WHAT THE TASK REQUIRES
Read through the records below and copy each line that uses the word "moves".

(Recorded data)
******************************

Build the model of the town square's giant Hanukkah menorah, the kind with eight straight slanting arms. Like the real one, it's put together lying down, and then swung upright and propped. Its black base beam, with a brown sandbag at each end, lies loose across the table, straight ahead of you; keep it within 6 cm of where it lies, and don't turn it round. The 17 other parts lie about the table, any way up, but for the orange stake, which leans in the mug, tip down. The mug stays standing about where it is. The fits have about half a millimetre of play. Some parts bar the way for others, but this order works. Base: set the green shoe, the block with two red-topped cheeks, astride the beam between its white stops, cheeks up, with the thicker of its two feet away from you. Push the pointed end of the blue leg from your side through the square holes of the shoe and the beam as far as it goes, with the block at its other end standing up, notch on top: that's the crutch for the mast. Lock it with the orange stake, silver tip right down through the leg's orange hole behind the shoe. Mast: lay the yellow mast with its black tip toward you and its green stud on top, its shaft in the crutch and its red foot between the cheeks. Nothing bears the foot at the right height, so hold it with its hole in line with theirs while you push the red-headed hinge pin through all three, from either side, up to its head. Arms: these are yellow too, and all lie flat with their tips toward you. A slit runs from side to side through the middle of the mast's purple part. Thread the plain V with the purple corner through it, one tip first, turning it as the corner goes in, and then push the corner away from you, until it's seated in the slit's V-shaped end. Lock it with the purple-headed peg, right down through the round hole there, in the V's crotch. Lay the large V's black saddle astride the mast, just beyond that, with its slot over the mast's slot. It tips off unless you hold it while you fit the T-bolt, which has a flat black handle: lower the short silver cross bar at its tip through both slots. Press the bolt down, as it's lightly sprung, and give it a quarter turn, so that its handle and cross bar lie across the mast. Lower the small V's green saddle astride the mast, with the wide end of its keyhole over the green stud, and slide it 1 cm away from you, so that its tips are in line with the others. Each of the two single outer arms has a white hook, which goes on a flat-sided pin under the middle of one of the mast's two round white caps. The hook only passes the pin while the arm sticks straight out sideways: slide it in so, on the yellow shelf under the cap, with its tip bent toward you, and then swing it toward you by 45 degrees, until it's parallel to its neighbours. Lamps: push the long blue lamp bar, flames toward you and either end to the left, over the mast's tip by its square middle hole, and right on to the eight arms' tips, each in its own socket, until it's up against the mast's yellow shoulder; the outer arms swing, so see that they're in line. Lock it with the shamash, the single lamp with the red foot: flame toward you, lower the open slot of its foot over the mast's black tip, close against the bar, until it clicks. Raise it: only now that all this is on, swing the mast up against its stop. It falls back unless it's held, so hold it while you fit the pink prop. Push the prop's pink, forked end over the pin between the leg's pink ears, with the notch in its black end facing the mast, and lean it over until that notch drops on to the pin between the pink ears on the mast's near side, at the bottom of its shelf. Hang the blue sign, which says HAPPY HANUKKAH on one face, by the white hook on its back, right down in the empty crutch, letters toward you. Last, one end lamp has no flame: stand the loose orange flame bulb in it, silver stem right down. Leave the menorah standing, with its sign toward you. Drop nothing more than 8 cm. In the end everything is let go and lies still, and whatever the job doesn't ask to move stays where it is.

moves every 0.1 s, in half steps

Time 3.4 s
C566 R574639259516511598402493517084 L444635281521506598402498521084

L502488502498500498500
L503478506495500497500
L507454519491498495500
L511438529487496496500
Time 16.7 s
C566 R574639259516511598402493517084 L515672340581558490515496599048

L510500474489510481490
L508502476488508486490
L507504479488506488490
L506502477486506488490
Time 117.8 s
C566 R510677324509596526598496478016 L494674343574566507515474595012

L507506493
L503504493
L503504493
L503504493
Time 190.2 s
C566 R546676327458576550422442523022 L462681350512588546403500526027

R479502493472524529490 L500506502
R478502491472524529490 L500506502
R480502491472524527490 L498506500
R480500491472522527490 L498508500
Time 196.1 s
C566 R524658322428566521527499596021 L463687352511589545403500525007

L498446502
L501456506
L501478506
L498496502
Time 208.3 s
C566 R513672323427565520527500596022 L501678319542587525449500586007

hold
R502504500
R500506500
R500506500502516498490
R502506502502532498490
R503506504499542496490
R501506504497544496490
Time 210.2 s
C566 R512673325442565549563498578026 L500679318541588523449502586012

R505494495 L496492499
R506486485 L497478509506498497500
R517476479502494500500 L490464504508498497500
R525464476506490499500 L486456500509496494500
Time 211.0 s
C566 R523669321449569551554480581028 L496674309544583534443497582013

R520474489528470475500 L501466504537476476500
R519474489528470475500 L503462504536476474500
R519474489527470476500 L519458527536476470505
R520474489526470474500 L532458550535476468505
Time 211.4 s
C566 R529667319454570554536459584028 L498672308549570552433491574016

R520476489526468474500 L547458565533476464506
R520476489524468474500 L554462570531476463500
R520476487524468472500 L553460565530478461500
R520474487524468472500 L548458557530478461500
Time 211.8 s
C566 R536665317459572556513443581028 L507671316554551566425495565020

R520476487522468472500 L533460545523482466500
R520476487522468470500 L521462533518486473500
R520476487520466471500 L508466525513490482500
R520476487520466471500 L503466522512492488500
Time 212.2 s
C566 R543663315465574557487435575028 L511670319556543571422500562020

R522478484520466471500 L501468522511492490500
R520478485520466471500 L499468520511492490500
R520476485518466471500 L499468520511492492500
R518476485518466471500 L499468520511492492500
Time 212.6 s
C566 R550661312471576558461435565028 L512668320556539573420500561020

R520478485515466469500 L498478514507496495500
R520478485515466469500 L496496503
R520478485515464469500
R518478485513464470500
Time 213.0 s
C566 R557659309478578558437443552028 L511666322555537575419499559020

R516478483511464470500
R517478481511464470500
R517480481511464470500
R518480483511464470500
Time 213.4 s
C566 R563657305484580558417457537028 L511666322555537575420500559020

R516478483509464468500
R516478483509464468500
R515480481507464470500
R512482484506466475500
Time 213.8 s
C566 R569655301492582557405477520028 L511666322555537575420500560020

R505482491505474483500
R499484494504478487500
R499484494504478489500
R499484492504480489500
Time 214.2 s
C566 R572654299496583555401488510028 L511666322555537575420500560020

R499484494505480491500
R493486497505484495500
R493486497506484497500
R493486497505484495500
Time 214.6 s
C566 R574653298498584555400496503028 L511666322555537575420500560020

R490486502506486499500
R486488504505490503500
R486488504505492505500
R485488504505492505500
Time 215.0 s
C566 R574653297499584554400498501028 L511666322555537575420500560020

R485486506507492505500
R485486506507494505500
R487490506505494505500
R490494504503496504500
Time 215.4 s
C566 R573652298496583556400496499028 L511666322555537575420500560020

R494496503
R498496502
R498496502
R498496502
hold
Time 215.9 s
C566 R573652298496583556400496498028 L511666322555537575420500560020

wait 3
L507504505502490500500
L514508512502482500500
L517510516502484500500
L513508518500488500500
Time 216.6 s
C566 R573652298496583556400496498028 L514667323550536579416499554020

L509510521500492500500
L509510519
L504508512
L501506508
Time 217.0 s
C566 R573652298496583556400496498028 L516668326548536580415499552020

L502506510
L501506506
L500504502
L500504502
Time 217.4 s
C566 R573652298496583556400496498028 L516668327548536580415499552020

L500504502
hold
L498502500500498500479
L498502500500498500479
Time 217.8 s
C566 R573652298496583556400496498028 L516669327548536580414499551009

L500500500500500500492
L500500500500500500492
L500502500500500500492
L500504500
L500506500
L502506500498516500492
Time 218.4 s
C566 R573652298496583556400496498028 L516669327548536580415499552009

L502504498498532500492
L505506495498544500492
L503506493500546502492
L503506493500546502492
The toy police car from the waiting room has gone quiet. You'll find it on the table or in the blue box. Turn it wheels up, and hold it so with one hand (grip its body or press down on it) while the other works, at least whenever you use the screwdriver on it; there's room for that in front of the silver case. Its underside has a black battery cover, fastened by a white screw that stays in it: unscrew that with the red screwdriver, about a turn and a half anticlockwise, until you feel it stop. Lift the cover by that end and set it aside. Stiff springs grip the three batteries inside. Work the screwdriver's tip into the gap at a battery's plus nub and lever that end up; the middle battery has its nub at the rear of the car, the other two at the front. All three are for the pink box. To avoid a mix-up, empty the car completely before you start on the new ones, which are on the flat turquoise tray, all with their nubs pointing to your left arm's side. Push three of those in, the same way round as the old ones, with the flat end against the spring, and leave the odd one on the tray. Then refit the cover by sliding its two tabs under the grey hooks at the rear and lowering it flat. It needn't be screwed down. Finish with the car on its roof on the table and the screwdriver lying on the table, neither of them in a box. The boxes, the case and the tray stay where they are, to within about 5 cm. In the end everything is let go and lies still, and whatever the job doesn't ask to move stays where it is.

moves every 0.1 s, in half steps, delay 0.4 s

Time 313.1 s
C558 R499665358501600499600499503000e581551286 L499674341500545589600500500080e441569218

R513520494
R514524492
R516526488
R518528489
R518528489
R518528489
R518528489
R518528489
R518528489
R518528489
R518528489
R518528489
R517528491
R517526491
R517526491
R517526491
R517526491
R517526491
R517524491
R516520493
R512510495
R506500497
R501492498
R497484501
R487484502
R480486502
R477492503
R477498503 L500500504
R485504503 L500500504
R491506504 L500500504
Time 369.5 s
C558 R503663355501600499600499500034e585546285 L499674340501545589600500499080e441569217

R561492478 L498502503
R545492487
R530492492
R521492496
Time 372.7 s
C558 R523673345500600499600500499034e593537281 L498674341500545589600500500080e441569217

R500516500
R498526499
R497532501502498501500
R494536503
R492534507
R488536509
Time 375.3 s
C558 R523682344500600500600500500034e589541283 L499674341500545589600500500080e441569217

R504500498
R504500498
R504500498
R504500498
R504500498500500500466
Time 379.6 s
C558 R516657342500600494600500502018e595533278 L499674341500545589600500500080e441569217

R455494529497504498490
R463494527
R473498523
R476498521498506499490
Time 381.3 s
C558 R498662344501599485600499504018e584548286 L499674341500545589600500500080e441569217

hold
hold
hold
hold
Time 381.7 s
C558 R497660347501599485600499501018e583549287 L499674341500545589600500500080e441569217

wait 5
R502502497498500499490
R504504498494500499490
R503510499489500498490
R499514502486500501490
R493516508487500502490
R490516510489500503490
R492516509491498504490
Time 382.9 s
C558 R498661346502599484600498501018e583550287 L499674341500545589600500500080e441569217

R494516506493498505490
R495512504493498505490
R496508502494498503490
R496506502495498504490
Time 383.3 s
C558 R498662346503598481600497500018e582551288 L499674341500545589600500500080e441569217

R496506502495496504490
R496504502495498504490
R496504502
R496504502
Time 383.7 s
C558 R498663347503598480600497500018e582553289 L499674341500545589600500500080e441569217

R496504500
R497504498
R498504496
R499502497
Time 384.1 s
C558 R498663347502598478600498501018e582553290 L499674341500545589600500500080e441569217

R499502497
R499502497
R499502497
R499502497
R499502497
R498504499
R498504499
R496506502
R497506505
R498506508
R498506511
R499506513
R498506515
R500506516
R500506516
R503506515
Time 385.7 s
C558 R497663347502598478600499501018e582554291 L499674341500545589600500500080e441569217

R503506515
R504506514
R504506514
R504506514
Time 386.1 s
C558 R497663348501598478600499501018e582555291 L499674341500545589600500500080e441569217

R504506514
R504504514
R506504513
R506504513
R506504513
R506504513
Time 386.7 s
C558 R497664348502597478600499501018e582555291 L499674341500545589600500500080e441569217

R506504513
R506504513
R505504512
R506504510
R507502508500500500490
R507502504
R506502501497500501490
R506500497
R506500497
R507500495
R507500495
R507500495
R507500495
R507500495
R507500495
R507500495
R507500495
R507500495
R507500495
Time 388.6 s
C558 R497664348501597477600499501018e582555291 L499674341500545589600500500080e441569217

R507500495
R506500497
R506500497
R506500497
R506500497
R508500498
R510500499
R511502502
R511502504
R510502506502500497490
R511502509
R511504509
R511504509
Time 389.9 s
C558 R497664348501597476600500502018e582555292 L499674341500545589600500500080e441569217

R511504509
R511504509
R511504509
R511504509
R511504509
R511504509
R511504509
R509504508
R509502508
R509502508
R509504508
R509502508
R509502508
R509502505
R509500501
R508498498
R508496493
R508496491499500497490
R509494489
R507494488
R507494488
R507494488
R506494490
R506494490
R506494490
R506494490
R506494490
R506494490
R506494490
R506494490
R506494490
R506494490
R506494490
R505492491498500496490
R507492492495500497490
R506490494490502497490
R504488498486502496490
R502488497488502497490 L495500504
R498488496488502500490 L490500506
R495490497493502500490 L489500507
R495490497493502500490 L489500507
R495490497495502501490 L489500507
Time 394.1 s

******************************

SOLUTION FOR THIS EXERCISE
moves every 0.1 s, in half steps
moves every 0.1 s, in half steps, delay 0.4 s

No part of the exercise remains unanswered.